By Winco - Posted on 26 November 2012

Lapierre will shortly have their 2013 range in the shops over Dec / Jan and some models will include the new EI (Electric Intelligence) Shock developed with RockShox

I wondered what you peeps think about electronics coming into biking? I'm quite intrigued by the system. All reviews online seem to be very positive even though the reviewers start out with a healthy level of cynicism towards the system actually working. Apparently, in Auto mode, it does work very well. The whole system adds an additional 325g. Comments? Opinions? Thoughts countrymen?

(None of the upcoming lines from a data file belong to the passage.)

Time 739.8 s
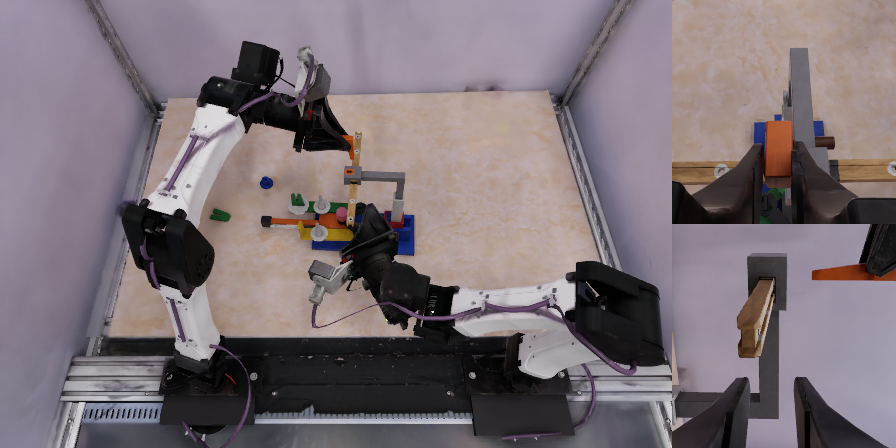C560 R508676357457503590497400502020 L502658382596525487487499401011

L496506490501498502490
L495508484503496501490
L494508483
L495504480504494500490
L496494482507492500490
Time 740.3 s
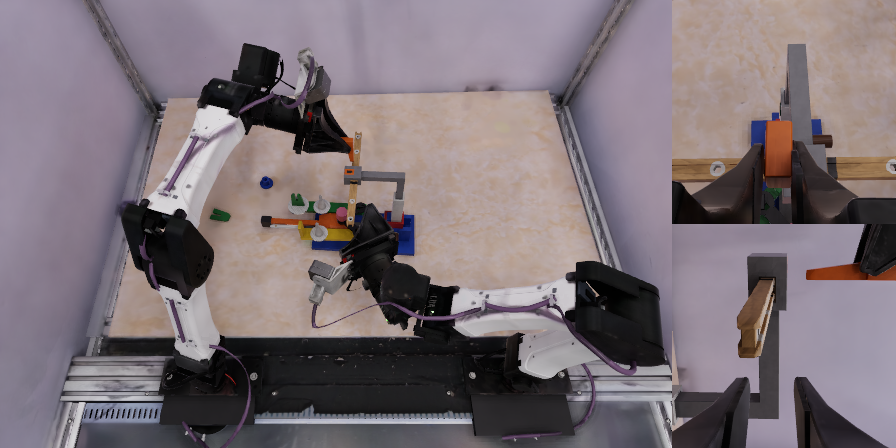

You can have the choice of either RS or Fox or other forks but the rear has to be the RS Monarch which is exclusive to RS.

Logan's picture

I have just put Di2 on my road bike and I can tell you, once you have tried it, you will never go back. The front shifting is absolutely unreal and i think it is only a matter of time before Di2 makes it's way on to MTB's.

As I said to a few of my friends via email last week. The Front shifting pisses all over any mechanical group bar none. The first pin that comes past, is the last. No messing around and you can do it while your standing out of the saddle, going up a berg and all sorts.

Oldernslower's picture

In the mag 'New Scientist' this week there is an article on automatic transmission currently being tested on bikes. It uses a smart phone app, taking in data such as speed, grade, cadence, power, etc. and using GPS to work out what the immediate terrain is ahead so it can decide what gear you need to be in! They testing this now.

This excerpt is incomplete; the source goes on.